When I read the piece, it made perfect sense to me, but I thought I’d try and further explain and simplify the topic.
The writer mentioned that while most people see a hamburger, he sees a beef patty, a bun, lettuce, tomato and cheese. The components that make up a good burger. “He doesn’t see a single piece of real estate, but numerous smaller assets that comprise the larger asset. The same can be said of a purchase price allocation (PPA).” So my analogy represents the layers and components that make up the finished cocktail.
What does this really mean?
When a business sale takes place (keep in mind, a B&B is a business within a piece of real estate), the purchase price has to be allocated among assets: land, building, FF&E (furniture, fixtures & equipment) and sometimes goodwill and non-competition agreement. The seller has been filing a corporate/business tax return using a certain basis from when they purchased, and depreciating against such basis over the years of ownership. When the property does transfer, the seller’s taxable gain (or sometimes loss) is calculated on that basis. But the buyer and seller have to agree on an ‘allocation of assets’, since it affects the seller’s gain and becomes the buyer’s tax basis for future depreciation. Are you snoozing yet?
Here’s an example:
Most Beautiful Inn B&B
Contract Price $1,000,000 broken down as such:
Land: $200,000 (tangible property/real estate)
Building: $650,000 (tangible property/real estate)

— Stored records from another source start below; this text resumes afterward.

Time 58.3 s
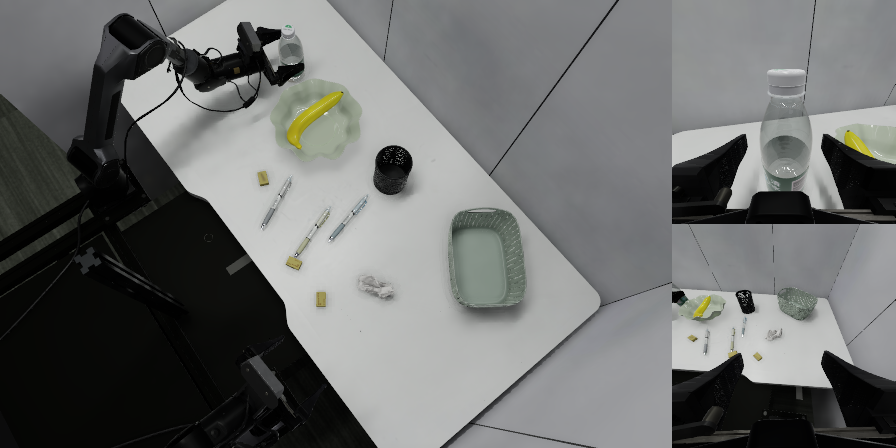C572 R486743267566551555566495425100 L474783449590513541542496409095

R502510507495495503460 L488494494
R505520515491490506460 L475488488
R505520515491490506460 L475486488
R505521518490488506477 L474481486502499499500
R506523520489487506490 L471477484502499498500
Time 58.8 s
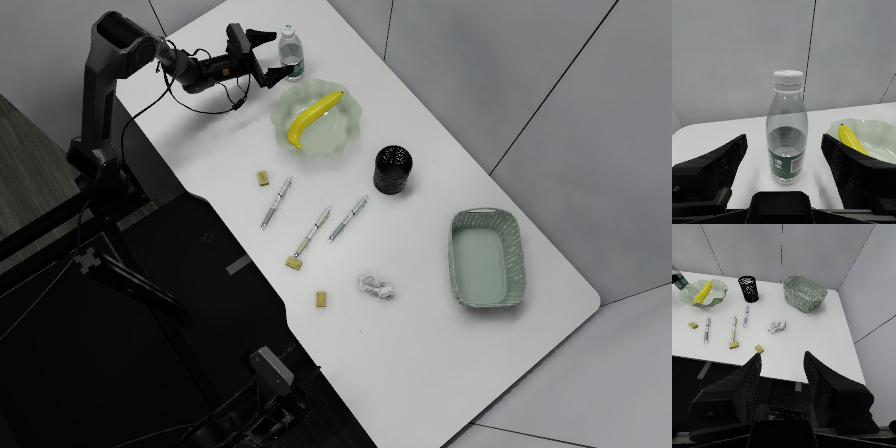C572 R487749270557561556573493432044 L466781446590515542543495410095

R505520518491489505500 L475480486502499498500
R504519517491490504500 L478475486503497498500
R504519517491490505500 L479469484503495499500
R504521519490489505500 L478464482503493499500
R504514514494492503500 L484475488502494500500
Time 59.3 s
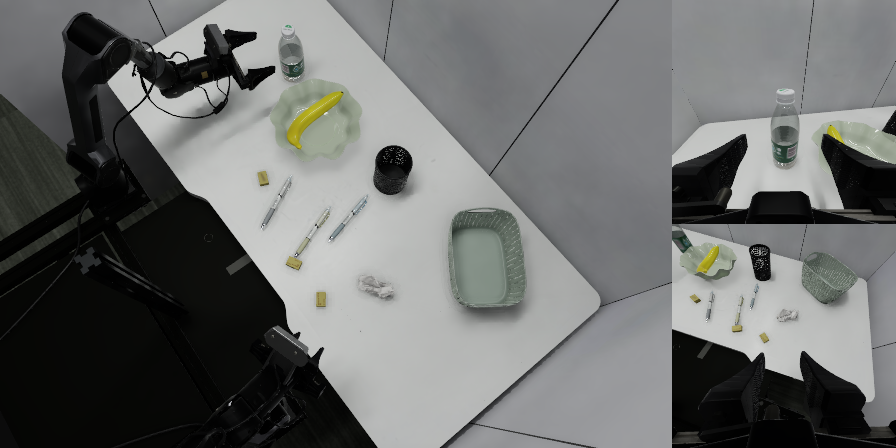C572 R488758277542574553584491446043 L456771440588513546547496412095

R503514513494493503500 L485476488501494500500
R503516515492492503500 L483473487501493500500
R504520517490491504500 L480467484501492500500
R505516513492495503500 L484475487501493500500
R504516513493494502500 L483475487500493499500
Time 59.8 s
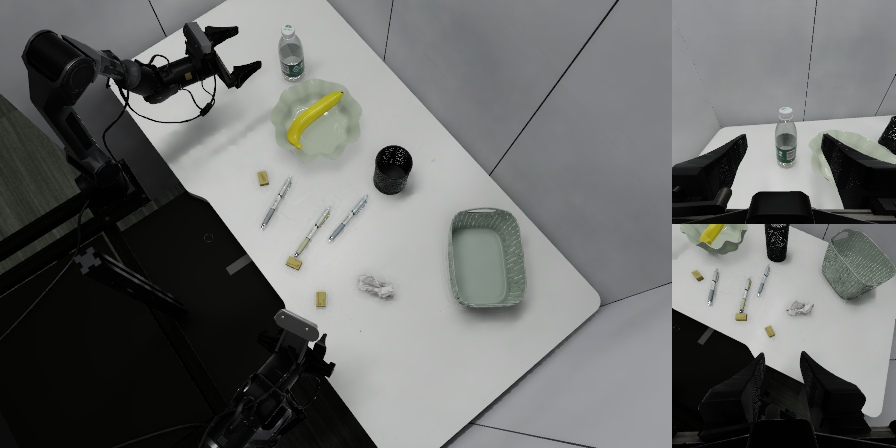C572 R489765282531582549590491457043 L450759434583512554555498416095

FF&E: $50,000 (tangible personal property)
Goodwill: $75,000 (intangible asset)
Non-Compete: $25,000 (intangible asset)
Total $1,000,000 contract price
And let’s say this represents the allocation the seller (then buyer) agreed to as their tax basis when they purchased:
Land: $100,000 (tangible property/real estate)
Building: $450,000 (tangible property/real estate)
FF&E: $30,000 (tangible personal property)
Goodwill: $35,000 (intangible asset)
Non-Compete: $15,000 (intangible asset)
Total $630,000 (what they paid)
So what does this mean? Because land doesn’t depreciate, and the building and FF&E depreciate at different rates, the gain when a sale takes place is calculated on the new allocation as it compares with the old, factoring in depreciation. The seller pays a tax on the gain. Further, the state of Maine has a one time state transfer tax (when a property is sold) that is paid at closing; it is calculated on the amount allocated to land and building only (real estate). The FF&E, though tangible assets, are taxed separately by personal property taxes. And the parties have to sign an IRS document that they agree to the allocation, so that they are held accountable should they decide to do any crazy accounting!
So as a seller, you will want to consider how a sale will affect you financially. Seek your accountant’s advice on anticipating your gain. A lot more goes into this calculation than I’m describing here, but it’s enough to help you understand the basics to talk to your accountant about. And as a buyer, you can talk to your accountant about how your sale down the road might be affected by the agreed upon allocation.
I have to smile. My father is an accountant and when I was young and would visit his office, I’d say “I could never be an accountant or crunch numbers like you do, Dad”…What is it that they say? Never say never?